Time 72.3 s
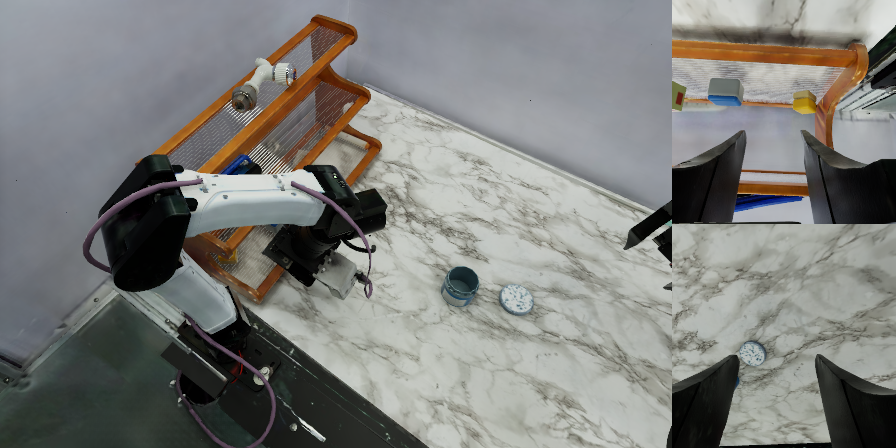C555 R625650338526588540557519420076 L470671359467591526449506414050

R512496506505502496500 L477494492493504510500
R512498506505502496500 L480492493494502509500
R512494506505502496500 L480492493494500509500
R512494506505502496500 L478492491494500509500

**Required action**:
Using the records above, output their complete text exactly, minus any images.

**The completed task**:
Time 72.3 s
C555 R625650338526588540557519420076 L470671359467591526449506414050

R512496506505502496500 L477494492493504510500
R512498506505502496500 L480492493494502509500
R512494506505502496500 L480492493494500509500
R512494506505502496500 L478492491494500509500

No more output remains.